Since April 2022, Engel and his colleagues have been conducting research as part of the BMBF-funded network “African non-military conflict intervention practices (ANCIP)” together with the Institute for Development and Peace (INEF) in Duisburg and the Leibniz Peace Research Institute Frankfurt (PRIF). The aim of the ten-member working group is to reconstruct practices of non-military intervention in greater detail and to create a database that will allow these practices to be visualised.

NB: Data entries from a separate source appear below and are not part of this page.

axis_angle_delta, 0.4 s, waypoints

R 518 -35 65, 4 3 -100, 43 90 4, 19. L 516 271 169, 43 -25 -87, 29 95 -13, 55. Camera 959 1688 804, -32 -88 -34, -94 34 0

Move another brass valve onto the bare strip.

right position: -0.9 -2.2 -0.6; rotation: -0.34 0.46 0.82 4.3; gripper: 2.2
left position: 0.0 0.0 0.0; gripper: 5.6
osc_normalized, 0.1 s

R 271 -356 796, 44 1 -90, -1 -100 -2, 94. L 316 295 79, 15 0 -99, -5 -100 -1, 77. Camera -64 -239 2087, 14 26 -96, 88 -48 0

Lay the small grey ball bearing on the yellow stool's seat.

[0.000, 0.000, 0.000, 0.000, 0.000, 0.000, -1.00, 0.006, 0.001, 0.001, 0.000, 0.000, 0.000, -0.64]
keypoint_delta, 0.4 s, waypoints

Enabling African societies to endure or resolve conflicts without resorting to violence will remain one of the most important tasks for the future, including for African studies.

Professor Ulf Engel

This work builds on teaching at the Institute for Peace and Security Studies (IPSS) in Addis Ababa. Since 2012, the Global and European Studies Institute at Leipzig University has been offering a master’s programme – “Global Studies with an emphasis on peace and security in Africa” – as well as a doctoral programme in cooperation with the IPSS. Both degree programmes are funded by the German Academic Exchange Service (DAAD). The IPSS also runs a peace and security training programme for AU and REC leaders, in which Engel has been teaching a module on early warning and conflict prevention since 2010. “The network of alumni from all three programmes helps me enormously to stay on the ball. Numerous graduates from Addis Ababa and Leipzig are now working in political foundations close to political parties, in institutions such as the AU, or are themselves successfully researching the topic of peace and security in Africa,” says Engel.

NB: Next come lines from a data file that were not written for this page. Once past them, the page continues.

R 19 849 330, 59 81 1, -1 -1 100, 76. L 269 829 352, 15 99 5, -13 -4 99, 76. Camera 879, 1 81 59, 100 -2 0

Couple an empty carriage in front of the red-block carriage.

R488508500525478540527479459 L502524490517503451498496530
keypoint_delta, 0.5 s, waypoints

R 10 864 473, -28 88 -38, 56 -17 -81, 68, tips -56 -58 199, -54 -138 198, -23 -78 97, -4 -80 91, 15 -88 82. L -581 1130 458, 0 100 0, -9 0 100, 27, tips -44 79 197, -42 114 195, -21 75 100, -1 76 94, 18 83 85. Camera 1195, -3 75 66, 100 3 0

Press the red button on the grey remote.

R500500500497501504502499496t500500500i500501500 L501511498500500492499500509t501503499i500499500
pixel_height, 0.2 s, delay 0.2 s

Even beyond research and teaching, the political scientist makes his scientific expertise available to the AU and other stakeholders who want to strengthen the field of peace and security in Africa. “In 1995/96 I had the opportunity to develop conflict prevention strategies and training for the European Union. Then came smaller requests from the GIZ (Deutsche Gesellschaft für Internationale Zusammenarbeit) for me to help at project level to integrate the issue of conflict prevention into food security programmes, for example in Malawi,” says Engel. The African Union (AU) had created a five-pillar architecture for peace and security. One of these is the Continental Early Warning System (CEWS) for violent conflicts. “When I was invited to help design the system, it was the start of a long collaboration,” he recalls.

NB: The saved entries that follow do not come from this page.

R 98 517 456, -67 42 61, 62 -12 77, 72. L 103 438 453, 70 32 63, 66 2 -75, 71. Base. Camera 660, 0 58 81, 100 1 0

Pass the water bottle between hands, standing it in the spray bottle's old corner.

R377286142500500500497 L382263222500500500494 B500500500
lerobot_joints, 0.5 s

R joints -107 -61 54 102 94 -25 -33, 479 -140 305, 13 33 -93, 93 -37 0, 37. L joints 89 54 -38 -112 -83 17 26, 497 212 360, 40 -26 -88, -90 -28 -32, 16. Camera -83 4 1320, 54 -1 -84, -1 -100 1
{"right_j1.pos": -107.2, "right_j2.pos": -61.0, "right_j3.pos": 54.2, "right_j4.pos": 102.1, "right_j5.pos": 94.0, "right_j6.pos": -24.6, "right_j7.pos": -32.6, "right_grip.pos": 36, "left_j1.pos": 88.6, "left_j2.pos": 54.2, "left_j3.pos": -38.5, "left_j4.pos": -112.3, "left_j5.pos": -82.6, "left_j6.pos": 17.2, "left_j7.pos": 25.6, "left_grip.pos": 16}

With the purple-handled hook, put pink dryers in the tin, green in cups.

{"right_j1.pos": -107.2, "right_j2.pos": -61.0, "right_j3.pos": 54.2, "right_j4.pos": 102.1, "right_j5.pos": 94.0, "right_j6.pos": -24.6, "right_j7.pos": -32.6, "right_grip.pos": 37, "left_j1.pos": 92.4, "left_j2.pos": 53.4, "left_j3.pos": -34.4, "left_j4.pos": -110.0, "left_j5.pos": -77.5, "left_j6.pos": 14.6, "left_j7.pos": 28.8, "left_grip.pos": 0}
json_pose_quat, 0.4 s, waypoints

African Studies at Leipzig University has a long tradition dating back to the late 19th century. In the 1990s, following the re-founding of what is now the Institute of African Studies, Leipzig was the only place in Germany with a professorship in African economics and politics. “And even though there are now six courses of study with an African focus throughout Germany, the production of knowledge on politics and economics in Africa essentially takes place in three thinktanks in Berlin, Bonn and Hamburg,” says Engel.

Political scientist Professor Ulf Engel is certain of one thing: “Enabling African societies to endure or resolve conflicts without resorting to violence will remain one of the most important tasks for the future, including for African studies.”